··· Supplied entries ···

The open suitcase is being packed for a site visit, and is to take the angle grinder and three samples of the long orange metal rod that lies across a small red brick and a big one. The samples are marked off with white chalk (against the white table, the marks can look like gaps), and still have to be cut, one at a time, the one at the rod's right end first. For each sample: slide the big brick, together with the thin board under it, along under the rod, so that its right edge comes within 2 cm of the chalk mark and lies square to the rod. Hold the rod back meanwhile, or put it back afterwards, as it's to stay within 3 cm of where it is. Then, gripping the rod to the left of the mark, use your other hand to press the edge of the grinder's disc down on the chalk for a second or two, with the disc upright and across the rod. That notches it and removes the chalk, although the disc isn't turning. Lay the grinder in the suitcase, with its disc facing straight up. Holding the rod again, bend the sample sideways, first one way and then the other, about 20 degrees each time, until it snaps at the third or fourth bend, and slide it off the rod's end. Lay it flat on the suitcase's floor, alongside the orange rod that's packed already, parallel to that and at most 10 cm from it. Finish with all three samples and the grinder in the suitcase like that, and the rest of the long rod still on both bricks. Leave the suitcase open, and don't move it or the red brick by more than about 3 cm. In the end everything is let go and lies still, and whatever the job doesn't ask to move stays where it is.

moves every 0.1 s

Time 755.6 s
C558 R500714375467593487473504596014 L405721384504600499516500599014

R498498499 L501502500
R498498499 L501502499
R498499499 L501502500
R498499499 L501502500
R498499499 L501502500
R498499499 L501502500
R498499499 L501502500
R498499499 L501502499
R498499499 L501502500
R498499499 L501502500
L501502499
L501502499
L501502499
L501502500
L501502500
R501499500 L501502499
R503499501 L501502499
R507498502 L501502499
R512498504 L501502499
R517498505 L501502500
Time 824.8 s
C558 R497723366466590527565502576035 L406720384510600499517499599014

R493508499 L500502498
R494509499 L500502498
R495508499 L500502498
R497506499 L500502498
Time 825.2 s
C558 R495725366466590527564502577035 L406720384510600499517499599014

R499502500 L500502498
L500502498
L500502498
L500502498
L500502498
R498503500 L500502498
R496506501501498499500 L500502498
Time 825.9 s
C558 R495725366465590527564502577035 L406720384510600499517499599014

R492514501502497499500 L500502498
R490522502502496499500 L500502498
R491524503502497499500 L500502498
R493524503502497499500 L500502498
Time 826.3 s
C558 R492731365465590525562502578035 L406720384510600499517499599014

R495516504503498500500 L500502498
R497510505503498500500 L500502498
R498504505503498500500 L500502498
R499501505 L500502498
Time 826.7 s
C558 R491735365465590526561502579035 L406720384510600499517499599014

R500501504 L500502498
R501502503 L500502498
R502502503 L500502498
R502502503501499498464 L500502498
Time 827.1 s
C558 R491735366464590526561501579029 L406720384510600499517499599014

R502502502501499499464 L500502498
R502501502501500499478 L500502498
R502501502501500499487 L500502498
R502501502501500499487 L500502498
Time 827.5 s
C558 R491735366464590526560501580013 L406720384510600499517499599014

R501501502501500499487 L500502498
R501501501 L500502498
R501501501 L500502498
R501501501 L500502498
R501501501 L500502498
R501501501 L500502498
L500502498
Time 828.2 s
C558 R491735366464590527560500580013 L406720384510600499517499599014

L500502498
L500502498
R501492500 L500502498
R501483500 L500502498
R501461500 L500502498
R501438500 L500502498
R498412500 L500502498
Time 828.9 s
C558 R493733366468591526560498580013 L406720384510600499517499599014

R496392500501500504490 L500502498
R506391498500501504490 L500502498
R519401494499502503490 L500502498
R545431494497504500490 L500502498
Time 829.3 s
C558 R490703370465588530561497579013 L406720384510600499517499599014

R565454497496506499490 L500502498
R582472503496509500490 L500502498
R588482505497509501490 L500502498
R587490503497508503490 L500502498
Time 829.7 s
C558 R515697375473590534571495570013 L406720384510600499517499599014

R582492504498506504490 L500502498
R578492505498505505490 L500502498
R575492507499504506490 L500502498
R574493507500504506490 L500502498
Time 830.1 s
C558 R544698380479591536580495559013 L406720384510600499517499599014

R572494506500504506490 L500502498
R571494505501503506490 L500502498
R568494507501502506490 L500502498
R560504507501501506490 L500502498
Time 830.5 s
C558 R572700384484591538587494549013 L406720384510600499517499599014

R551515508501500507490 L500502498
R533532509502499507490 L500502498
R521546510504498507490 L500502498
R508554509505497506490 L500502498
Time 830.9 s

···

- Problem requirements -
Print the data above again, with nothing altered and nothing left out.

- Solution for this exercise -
The open suitcase is being packed for a site visit, and is to take the angle grinder and three samples of the long orange metal rod that lies across a small red brick and a big one. The samples are marked off with white chalk (against the white table, the marks can look like gaps), and still have to be cut, one at a time, the one at the rod's right end first. For each sample: slide the big brick, together with the thin board under it, along under the rod, so that its right edge comes within 2 cm of the chalk mark and lies square to the rod. Hold the rod back meanwhile, or put it back afterwards, as it's to stay within 3 cm of where it is. Then, gripping the rod to the left of the mark, use your other hand to press the edge of the grinder's disc down on the chalk for a second or two, with the disc upright and across the rod. That notches it and removes the chalk, although the disc isn't turning. Lay the grinder in the suitcase, with its disc facing straight up. Holding the rod again, bend the sample sideways, first one way and then the other, about 20 degrees each time, until it snaps at the third or fourth bend, and slide it off the rod's end. Lay it flat on the suitcase's floor, alongside the orange rod that's packed already, parallel to that and at most 10 cm from it. Finish with all three samples and the grinder in the suitcase like that, and the rest of the long rod still on both bricks. Leave the suitcase open, and don't move it or the red brick by more than about 3 cm. In the end everything is let go and lies still, and whatever the job doesn't ask to move stays where it is.

moves every 0.1 s

Time 755.6 s
C558 R500714375467593487473504596014 L405721384504600499516500599014

R498498499 L501502500
R498498499 L501502499
R498499499 L501502500
R498499499 L501502500
R498499499 L501502500
R498499499 L501502500
R498499499 L501502500
R498499499 L501502499
R498499499 L501502500
R498499499 L501502500
L501502499
L501502499
L501502499
L501502500
L501502500
R501499500 L501502499
R503499501 L501502499
R507498502 L501502499
R512498504 L501502499
R517498505 L501502500
Time 824.8 s
C558 R497723366466590527565502576035 L406720384510600499517499599014

R493508499 L500502498
R494509499 L500502498
R495508499 L500502498
R497506499 L500502498
Time 825.2 s
C558 R495725366466590527564502577035 L406720384510600499517499599014

R499502500 L500502498
L500502498
L500502498
L500502498
L500502498
R498503500 L500502498
R496506501501498499500 L500502498
Time 825.9 s
C558 R495725366465590527564502577035 L406720384510600499517499599014

R492514501502497499500 L500502498
R490522502502496499500 L500502498
R491524503502497499500 L500502498
R493524503502497499500 L500502498
Time 826.3 s
C558 R492731365465590525562502578035 L406720384510600499517499599014

R495516504503498500500 L500502498
R497510505503498500500 L500502498
R498504505503498500500 L500502498
R499501505 L500502498
Time 826.7 s
C558 R491735365465590526561502579035 L406720384510600499517499599014

R500501504 L500502498
R501502503 L500502498
R502502503 L500502498
R502502503501499498464 L500502498
Time 827.1 s
C558 R491735366464590526561501579029 L406720384510600499517499599014

R502502502501499499464 L500502498
R502501502501500499478 L500502498
R502501502501500499487 L500502498
R502501502501500499487 L500502498
Time 827.5 s
C558 R491735366464590526560501580013 L406720384510600499517499599014

R501501502501500499487 L500502498
R501501501 L500502498
R501501501 L500502498
R501501501 L500502498
R501501501 L500502498
R501501501 L500502498
L500502498
Time 828.2 s
C558 R491735366464590527560500580013 L406720384510600499517499599014

L500502498
L500502498
R501492500 L500502498
R501483500 L500502498
R501461500 L500502498
R501438500 L500502498
R498412500 L500502498
Time 828.9 s
C558 R493733366468591526560498580013 L406720384510600499517499599014

R496392500501500504490 L500502498
R506391498500501504490 L500502498
R519401494499502503490 L500502498
R545431494497504500490 L500502498
Time 829.3 s
C558 R490703370465588530561497579013 L406720384510600499517499599014

R565454497496506499490 L500502498
R582472503496509500490 L500502498
R588482505497509501490 L500502498
R587490503497508503490 L500502498
Time 829.7 s
C558 R515697375473590534571495570013 L406720384510600499517499599014

R582492504498506504490 L500502498
R578492505498505505490 L500502498
R575492507499504506490 L500502498
R574493507500504506490 L500502498
Time 830.1 s
C558 R544698380479591536580495559013 L406720384510600499517499599014

R572494506500504506490 L500502498
R571494505501503506490 L500502498
R568494507501502506490 L500502498
R560504507501501506490 L500502498
Time 830.5 s
C558 R572700384484591538587494549013 L406720384510600499517499599014

R551515508501500507490 L500502498
R533532509502499507490 L500502498
R521546510504498507490 L500502498
R508554509505497506490 L500502498
Time 830.9 s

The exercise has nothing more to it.